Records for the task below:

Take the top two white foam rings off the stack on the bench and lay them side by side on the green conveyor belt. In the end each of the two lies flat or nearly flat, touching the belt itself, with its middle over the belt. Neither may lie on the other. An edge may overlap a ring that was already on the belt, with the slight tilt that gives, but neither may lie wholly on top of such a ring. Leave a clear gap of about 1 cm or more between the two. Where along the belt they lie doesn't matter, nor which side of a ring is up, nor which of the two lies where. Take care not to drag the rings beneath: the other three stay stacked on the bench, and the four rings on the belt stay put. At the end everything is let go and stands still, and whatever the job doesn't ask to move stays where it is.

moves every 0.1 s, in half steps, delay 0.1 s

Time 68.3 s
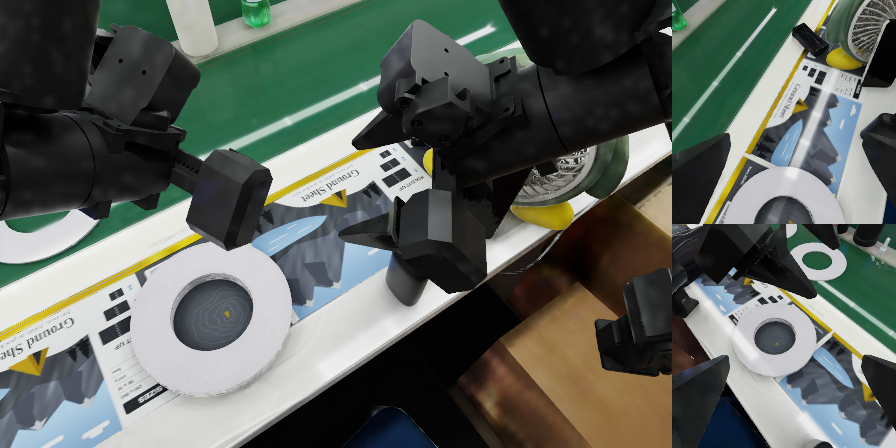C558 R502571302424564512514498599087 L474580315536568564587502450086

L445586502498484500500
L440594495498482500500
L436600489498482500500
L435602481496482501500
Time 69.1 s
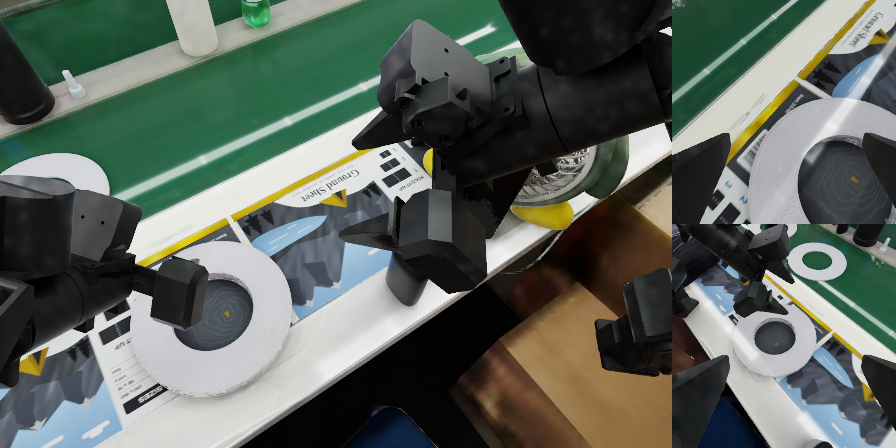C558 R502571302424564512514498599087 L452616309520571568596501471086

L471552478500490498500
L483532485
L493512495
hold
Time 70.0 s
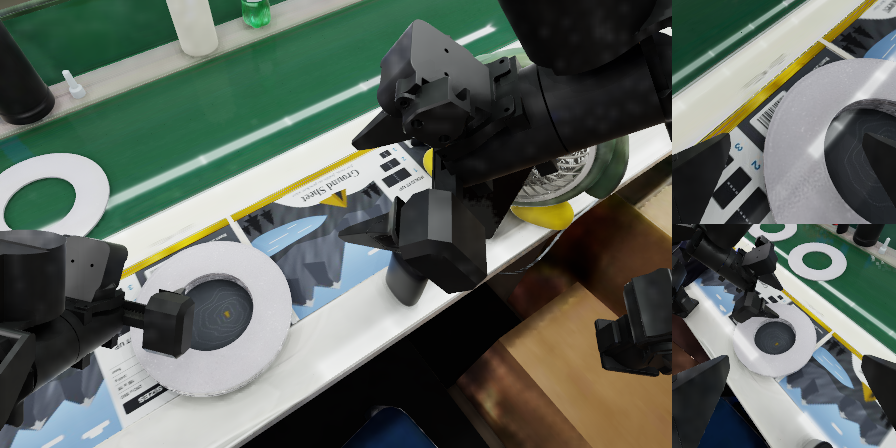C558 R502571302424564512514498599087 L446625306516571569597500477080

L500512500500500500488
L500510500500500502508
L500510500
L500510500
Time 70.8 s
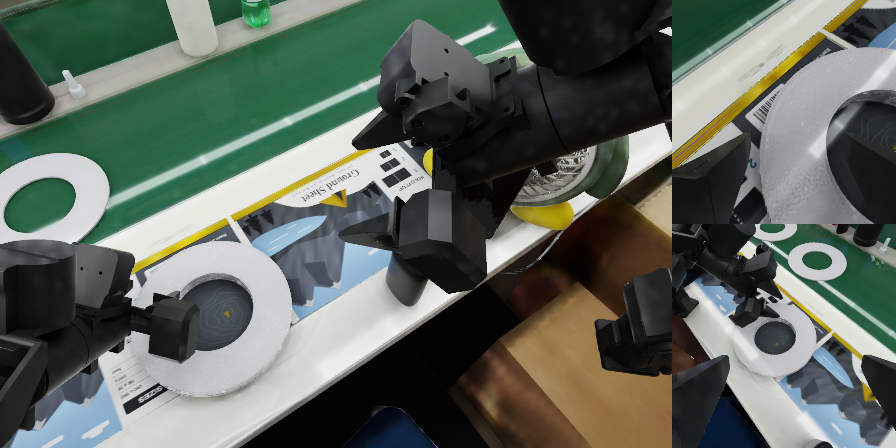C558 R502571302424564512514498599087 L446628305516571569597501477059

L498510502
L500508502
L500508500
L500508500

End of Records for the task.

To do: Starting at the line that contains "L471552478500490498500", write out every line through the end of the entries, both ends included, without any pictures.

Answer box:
L471552478500490498500
L483532485
L493512495
hold
Time 70.0 s
C558 R502571302424564512514498599087 L446625306516571569597500477080

L500512500500500500488
L500510500500500502508
L500510500
L500510500
Time 70.8 s
C558 R502571302424564512514498599087 L446628305516571569597501477059

L498510502
L500508502
L500508500
L500508500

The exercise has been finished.